In 1892, he was given a brevet promotion to major and appointed to command the 31st Madras Light Infantry, which was involved in suppressing a rebellion in the northern Chin Hills in 1892–93. It later served in China (renamed the 31st Burma Light Infantry) as part of the Western relief force during the Boxer Rebellion, where Keary was again mentioned in despatches.

His brevet promotion was confirmed in 1897, and he was subsequently promoted to lieutenant-colonel in 1903 and brevet colonel in September 1906. He relinquished command of the regiment (now named as the 91st Punjabis) in 1909, when he was appointed to command the 2nd Infantry Brigade of the 9th (Secunderabad) Division; in 1910, after being promoted to temporary brigadier general, he transferred to the Garhwal Brigade of 7th (Meerut) Division in November 1911. From February 1907 to 1912 he served as a personal aide-de-camp to the King, and was made a colonel on the staff and a temporary brigadier general while employed in this role.

In December 1911, he was promoted to major general. He was later made a Companion of the Order of the Bath.

==First World War==
Keary was in command of the Garhwal Brigade at the outbreak of the First World War in August 1914, when it was mobilised for service in France as part of the Meerut Division. The brigade had one British battalion (the 2nd Leicestershire Regiment) and three Indian (the 1st and 2nd battalions of the 39th Garhwal Rifles, and the 2nd/3rd Gurkha Rifles).

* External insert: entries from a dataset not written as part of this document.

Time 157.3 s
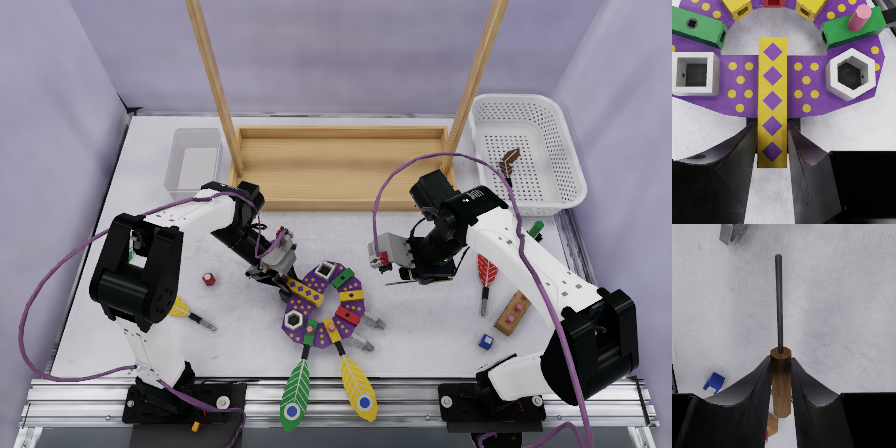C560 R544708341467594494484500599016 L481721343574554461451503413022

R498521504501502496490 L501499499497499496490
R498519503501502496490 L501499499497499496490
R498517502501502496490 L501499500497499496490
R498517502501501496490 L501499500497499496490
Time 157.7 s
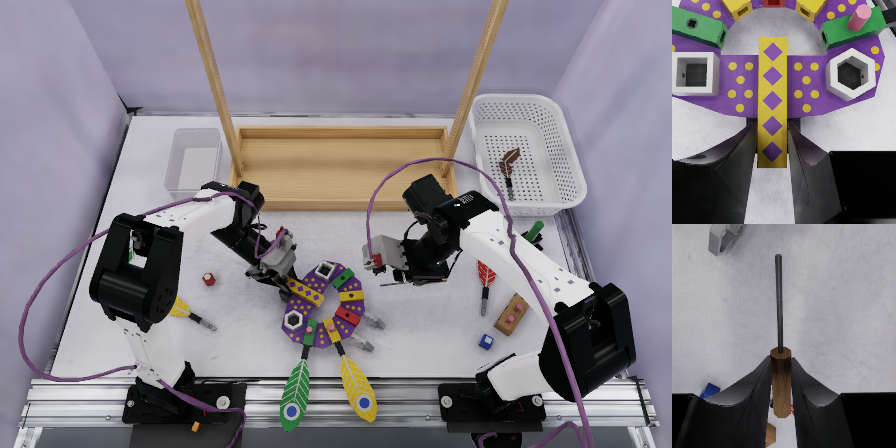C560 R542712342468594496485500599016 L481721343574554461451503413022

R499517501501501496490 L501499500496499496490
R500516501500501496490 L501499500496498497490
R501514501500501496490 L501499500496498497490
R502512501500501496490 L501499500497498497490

It sailed for France in September, and was disembarking in Marseilles by 11 October, moving to the Western Front by the end of the month.

He commanded the brigade during its first months on the Western Front with "good initiative and tactical judgment", leading to his promotion to take command of the 3rd (Lahore) Division in January 1915. At the Second Battle of Ypres that year he commanded the division in a series of unsuccessful counter-attacks.

The division was withdrawn from the front line in November 1915, and after resting in France arrived in the Mesopotamian theatre in April 1916.

Keary was promoted to lieutenant-general in 1917, and given command of the 7th Meerut Divisional Area in India in October 1917. He was later given command of the Burma Division in August 1918.

During the Anglo-Kuki War, in January 1919, there was a sudden uprising by the Kukis in Assam and Burma. Under the leadership of Lieutenant-General Sir Henry D'Urban Keary, sanctions were implemented, such as a ban on cultivation. The Kuki leaders were apprehended, and the local rebels were disarmed.

He retired from the Indian Army in December 1919.

==Later career==

Keary died on 12 August 1937, at his home in Surbiton Court, Surbiton, Surrey, leaving an estate of £191. His wife survived him, dying in 1940.

He was awarded Order of the White Eagle.